ANNUAL REPORT PURSUANT TO SECTION 13 OF THE
SECURITIES EXCHANGE ACT OF 1934

For the fiscal year ended February 1, 1997

Commission file number 0-21118



PRIME RECEIVABLES CORPORATION
(Originator of Prime Credit Card Master Trust)
(Exact name of registrant as specified in its charter)

Delaware 31-1359594
(State of Incorporation) (I.R.S. Employer Identification No.)

9111 Duke Blvd., Mason, Ohio 45040
(Address of principal executive offices) (Zip Code)

Registrant's telephone number, including area code: 513-573-2037

Securities registered pursuant to Section 12(b) of the Act: None

Securities registered pursuant to Section 12(g) of the Act:
7.05% Class A-1 Asset Backed Certificates, Series 1992-1
7.45% Class A-2 Asset Backed Certificates, Series 1992-2
7.55% Class B-1 Asset Backed Certificates, Series 1992-1
7.95% Class B-2 Asset Backed Certificates, Series 1992-2
6.75% Class A Asset Backed Certificates, Series 1995-1
6.90% Class B Asset Backed Certificates, Series 1995-1
6.70% Class A Asset Backed Certificates, Series 1996-1
6.85% Class B Asset Backed Certificates, Series 1996-1

The registrant has filed all reports required to be filed by
Section 13 or 15(d) of the Securities Exchange Act of 1934 during
the preceding 12 months and has been subject to such filing
requirements for the past 90 days.

Disclosure of delinquent filers pursuant to Item 405 of
Regulation S-K is not required.

PART I

Item 2. Properties

Exhibit 99.1 to this Report sets forth certain
information relating to the fiscal year ended February 1, 1997
("Fiscal Year 1996") of Prime Credit Card Master Trust (the
"Trust"). Such information, which was derived from monthly
settlement statements relating to such period which were
delivered to The Chase Manhattan Bank, successor in interest to
Chemical Bank ( "Chase Bank"), as Trustee, pursuant to the
Amended and Restated Pooling and Servicing Agreement, dated as of
December 15, 1992, among Prime Receivables Corporation (the
"Company"), Federated Department Stores, Inc. ("Federated"), as
Servicer (which has been succeeded in such capacity by FDS
National Bank ("FDS")), and Chase Bank, as Trustee, as
supplemented and amended (the "Pooling and Servicing Agreement"),
is incorporated herein by this reference.

Item 3. Legal Proceedings

Federated and its subsidiaries, including FDS, are
involved in various proceedings that are incidental to the normal
course of their businesses. The Company does not expect that any
of such proceedings will have a material adverse effect on the
credit card receivables held by the Trust.

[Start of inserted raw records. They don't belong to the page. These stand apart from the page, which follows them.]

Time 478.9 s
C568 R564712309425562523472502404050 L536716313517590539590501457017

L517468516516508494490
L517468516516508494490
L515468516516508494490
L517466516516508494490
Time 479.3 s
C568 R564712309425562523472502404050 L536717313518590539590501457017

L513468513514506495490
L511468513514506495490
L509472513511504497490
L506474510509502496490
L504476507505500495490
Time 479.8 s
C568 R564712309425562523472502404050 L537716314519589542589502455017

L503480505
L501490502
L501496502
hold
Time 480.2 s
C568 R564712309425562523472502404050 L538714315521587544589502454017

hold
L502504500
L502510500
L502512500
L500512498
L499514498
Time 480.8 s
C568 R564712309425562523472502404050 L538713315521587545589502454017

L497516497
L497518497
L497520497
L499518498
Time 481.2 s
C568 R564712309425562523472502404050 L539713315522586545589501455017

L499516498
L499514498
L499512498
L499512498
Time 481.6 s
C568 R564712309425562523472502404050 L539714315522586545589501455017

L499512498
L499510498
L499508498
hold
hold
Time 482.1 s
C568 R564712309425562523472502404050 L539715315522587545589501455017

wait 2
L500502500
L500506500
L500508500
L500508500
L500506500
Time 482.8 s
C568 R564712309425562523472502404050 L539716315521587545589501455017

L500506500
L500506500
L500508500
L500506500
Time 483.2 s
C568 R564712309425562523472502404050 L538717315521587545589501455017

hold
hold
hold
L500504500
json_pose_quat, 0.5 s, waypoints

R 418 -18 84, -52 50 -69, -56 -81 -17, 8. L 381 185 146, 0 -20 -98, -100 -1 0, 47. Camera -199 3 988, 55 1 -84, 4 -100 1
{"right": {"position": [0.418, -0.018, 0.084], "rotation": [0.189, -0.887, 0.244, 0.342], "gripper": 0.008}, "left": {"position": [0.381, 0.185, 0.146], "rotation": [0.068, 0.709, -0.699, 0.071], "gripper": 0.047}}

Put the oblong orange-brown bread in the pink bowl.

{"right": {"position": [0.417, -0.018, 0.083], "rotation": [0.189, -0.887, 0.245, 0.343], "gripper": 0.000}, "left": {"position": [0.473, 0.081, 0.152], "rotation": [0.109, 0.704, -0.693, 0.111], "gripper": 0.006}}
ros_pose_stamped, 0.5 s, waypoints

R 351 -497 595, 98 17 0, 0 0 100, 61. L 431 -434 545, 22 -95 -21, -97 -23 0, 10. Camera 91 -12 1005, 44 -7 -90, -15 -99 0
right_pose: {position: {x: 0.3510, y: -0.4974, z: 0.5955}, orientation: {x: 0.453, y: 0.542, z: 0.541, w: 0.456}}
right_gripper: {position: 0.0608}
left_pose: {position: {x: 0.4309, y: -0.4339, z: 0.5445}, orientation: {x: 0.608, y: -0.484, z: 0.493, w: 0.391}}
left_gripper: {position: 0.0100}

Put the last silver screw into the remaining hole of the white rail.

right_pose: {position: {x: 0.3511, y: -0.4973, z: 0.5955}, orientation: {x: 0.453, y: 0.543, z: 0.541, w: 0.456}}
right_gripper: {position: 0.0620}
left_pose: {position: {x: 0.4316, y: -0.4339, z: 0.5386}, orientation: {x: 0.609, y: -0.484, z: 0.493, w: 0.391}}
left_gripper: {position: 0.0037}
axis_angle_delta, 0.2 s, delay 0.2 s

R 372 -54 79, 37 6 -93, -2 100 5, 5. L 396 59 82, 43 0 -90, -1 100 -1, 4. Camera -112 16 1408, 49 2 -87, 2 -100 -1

Item 4. Submission of Matters to a Vote of Security Holders

None.

Item 5. Market for Registrant's Common Equity and Related
Stockholder Matters

As of March 31, 1997, the following certificates
representing undivided interests in the Trust had been issued:
(i) $450.0 million aggregate principal amount of 7.05% Class A-1
Asset Backed Certificates, Series 1992-1 (the "Class A-1
Certificates"), (ii) $450.0 million aggregate principal amount of
7.45% Class A-2 Asset Backed Certificates, Series 1992-2 (the
"Class A-2 Certificates"), (iii) $40.5 million aggregate
principal amount of 7.55% Class B-1 Asset Backed Certificates,
Series 1992-1 (the "Class B-1 Certificates"), (iv) $40.5 million
aggregate principal amount of 7.95% Class B-2 Asset Backed
Certificates, Series 1992-2 (the "Class B-2 Certificates"), (v)
$55.0 million aggregate principal amount of 8.05% Class C-1 Asset
Backed Certificates, Series 1992-1 (the "Class C-1 Certificates"),
(vi) $55.0 million aggregate principal amount of 8.45% Class C-2
Asset Backed Certificates, Series 1992-2 (the "Class C-2 Certificates"),
(vii) Class A Variable Funding Certificates, Series 1992-3 (the "Class A
Variable Funding Certificates"), (viii) Class B Variable Funding
Certificates, Series 1992-3 (the "Class B Variable Funding Certificates"),
(ix) $546.0 million aggregate principal amount of 6.75% Class A Asset
Backed Certificates, Series 1995-1 (the "Class A-1995
Certificates"), (x) $52.0 million aggregate principal amount of
6.90% Class B Asset Backed Certificates, Series 1995-1 (the
"Class B-1995 Certificates"), (xi) $52.0 million aggregate
principal amount of 9.00% Class C Asset Backed Certificates,
Series 1995-1 (the "Class C-1995 Certificates"), (xii) $218.0
million aggregate principal amount of 6.70% Class A Asset Backed
Certificates, Series 1996-1 (the "Class A-1996 Certificates"),
(xiii) $20.8 million aggregate principal amount of 6.85% Class B
Asset Backed Certificates, Series 1996-1 (the "Class B-1996
Certificates"), (xiv) $20.8 million aggregate principal amount of
9.0% Class C Asset Backed Certificates, Series 1996-1 (the "Class
C-1996 Certificates") and (xv) an exchangeable certificate
representing the remaining undivided interests in the Trust (the
"Transferor Certificate"). The information regarding the record
ownership of the foregoing certificates set forth in Item 12 of
this Report is incorporated herein by this reference.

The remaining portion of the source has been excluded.